The topological space $M$ is called {\bf compact} (or {\bf a
  compactum}) if it is possible to find a finite subcover of every
open cover of $M$. A subset $Z \subset M$ of the topological space
$M$ is called compact if it is compact in the induced topology.
\end{opredelenie}

\begin{zadacha}
Prove that the interval $[0,1]$ is compact.
In which case a set with discrete topology is compact?
With codiscrete topology? 
\end{zadacha}

\begin{zadacha}[*]
Consider the following topology on $M$: 
open sets are complements of finite sets (this topology is called
{\bf cofinite}). Find all compact subsets of $M$.
\end{zadacha}

\begin{zadacha}[!]
Consider a compact space $Z$ and a closed subset $Z' \subset Z$.
Prove that $Z'$ is also compact.

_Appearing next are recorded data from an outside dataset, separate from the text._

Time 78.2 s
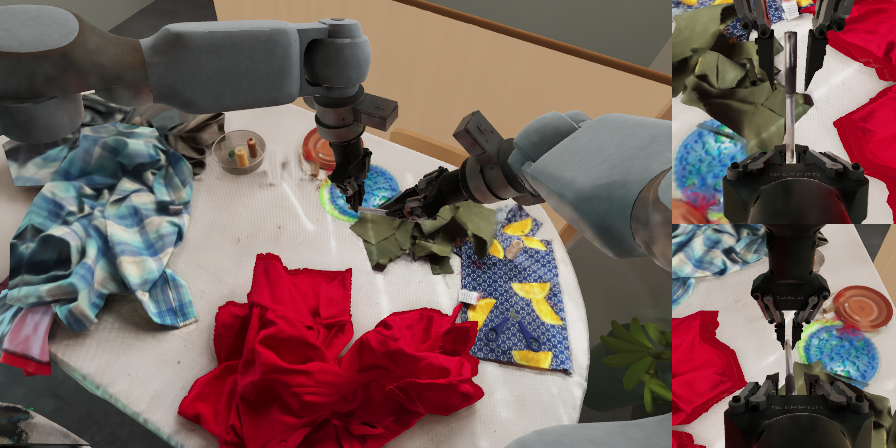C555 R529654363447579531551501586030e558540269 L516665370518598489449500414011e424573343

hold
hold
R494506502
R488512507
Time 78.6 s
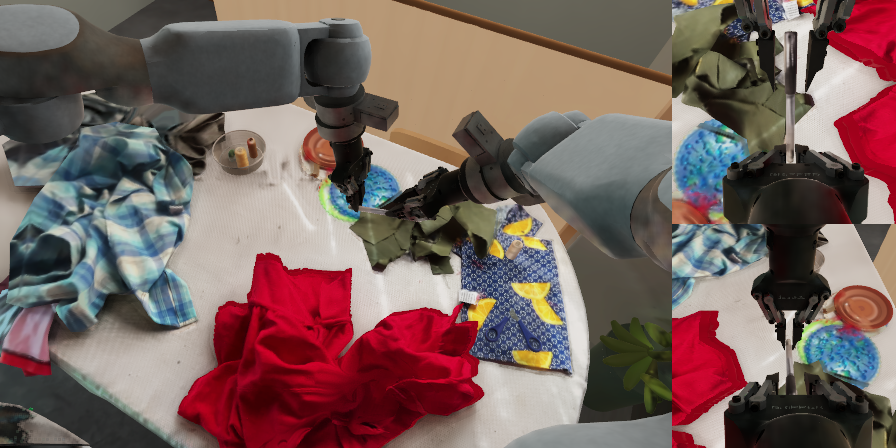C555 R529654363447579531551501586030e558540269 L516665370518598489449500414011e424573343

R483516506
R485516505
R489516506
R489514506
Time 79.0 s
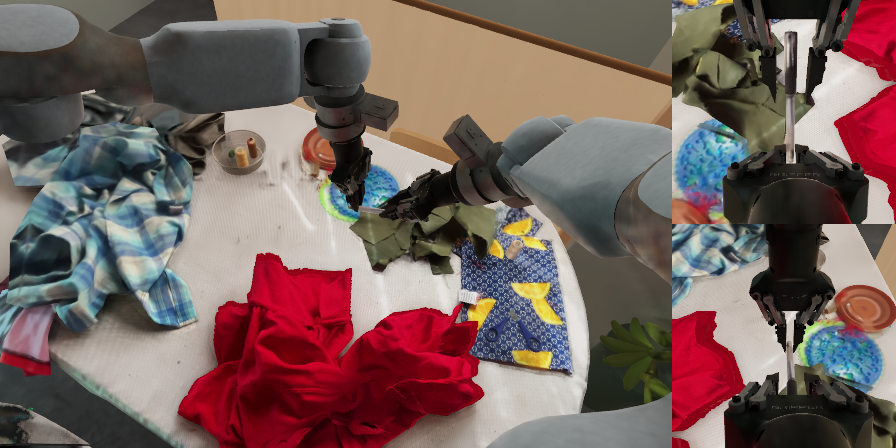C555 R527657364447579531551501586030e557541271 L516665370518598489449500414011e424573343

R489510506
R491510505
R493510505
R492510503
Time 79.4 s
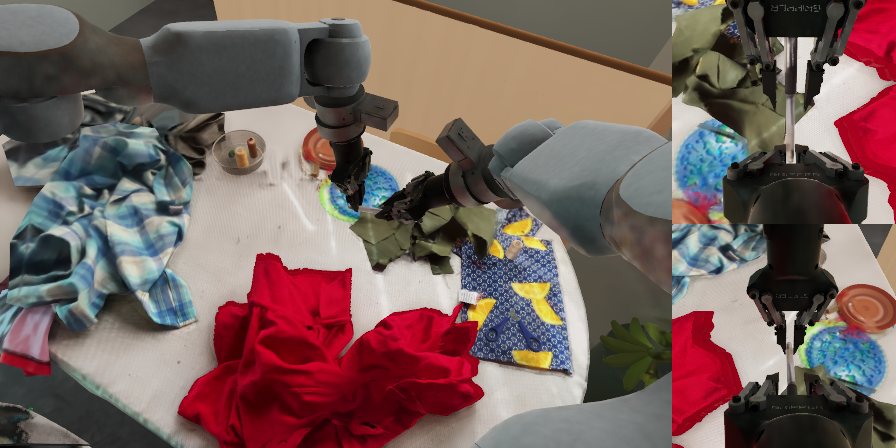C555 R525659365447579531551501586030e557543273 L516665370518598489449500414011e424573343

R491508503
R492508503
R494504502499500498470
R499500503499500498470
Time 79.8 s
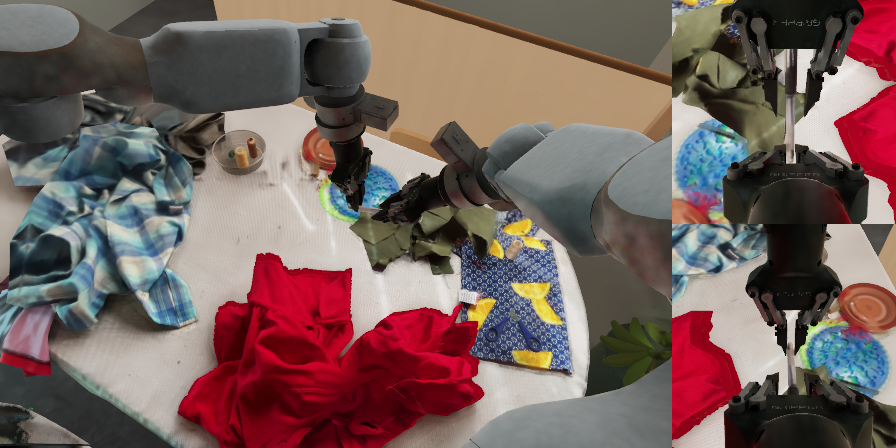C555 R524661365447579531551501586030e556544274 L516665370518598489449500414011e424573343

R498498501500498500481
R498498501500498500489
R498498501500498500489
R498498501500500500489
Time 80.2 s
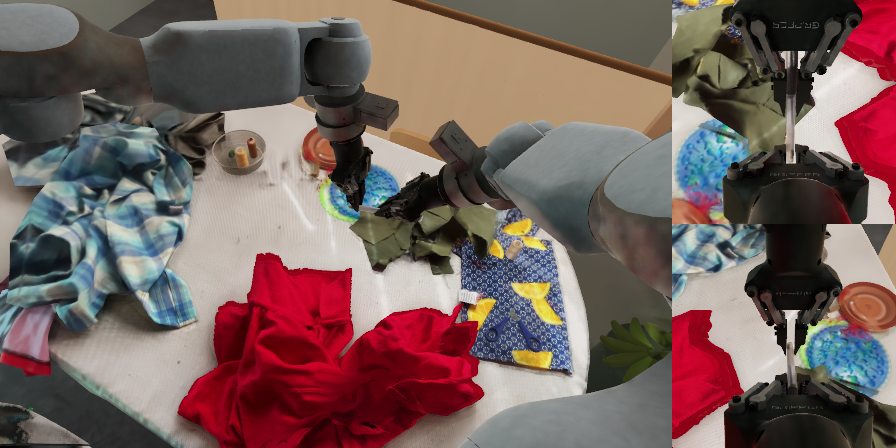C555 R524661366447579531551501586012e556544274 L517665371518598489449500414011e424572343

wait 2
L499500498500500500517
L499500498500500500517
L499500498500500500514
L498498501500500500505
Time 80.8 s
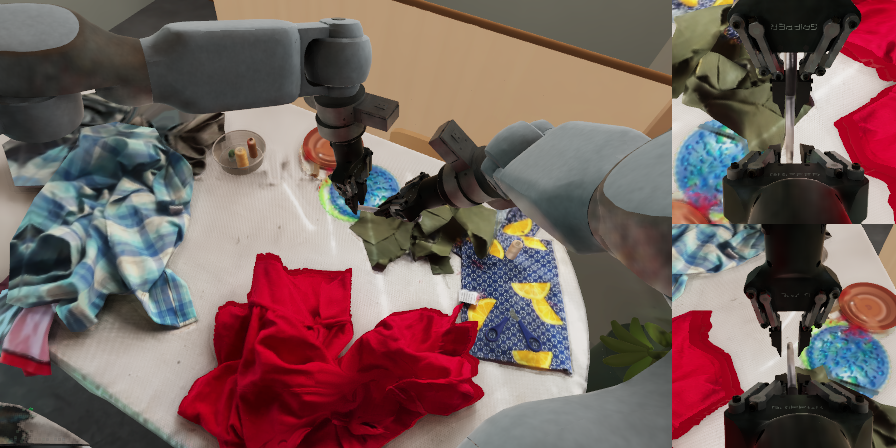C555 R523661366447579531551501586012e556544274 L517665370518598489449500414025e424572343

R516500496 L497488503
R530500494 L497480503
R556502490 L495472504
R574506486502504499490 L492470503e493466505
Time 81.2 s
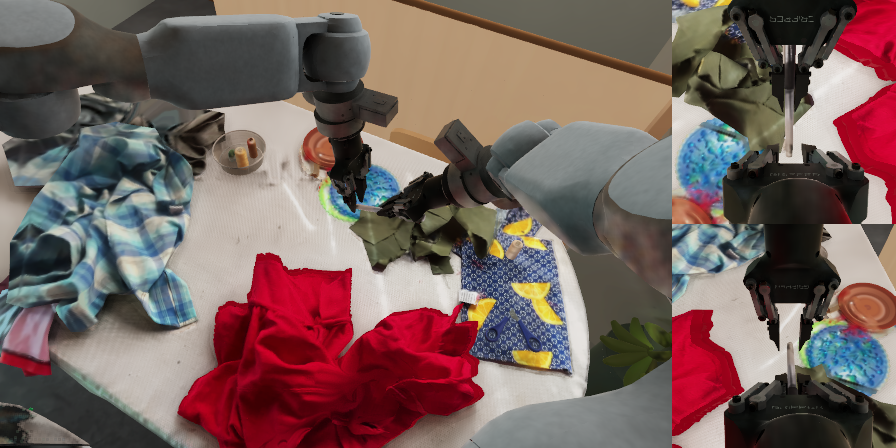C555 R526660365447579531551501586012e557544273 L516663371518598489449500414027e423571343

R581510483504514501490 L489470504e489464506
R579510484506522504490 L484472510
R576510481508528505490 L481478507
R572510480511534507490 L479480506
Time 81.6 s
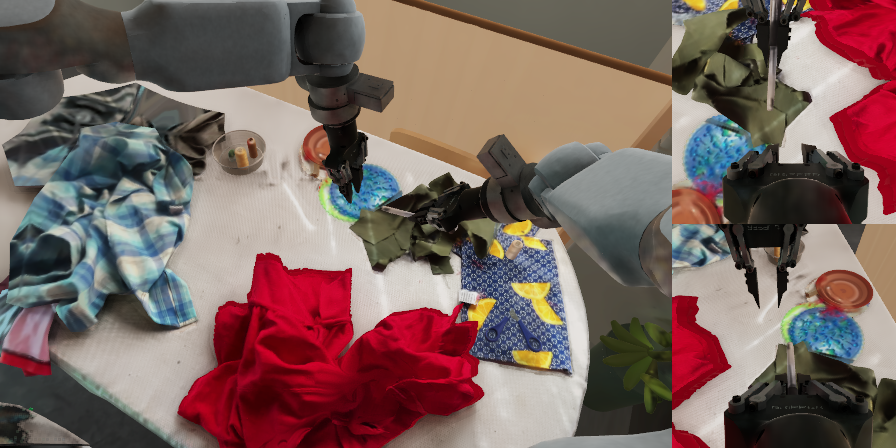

Does compactness of a set follow from 
its closedness?
\end{zadacha}

\begin{zadacha} 
Consider a Hausdorff topological space $M$, 
an arbitrary subset $Z$ of
$M$ and a point $x\notin Z$.
\begin{enumerate}
\item  Prove that there is an open cover  $\{U_i\}$ of $Z$ such that
  the closure of every $U_i$ does not contain $x$. 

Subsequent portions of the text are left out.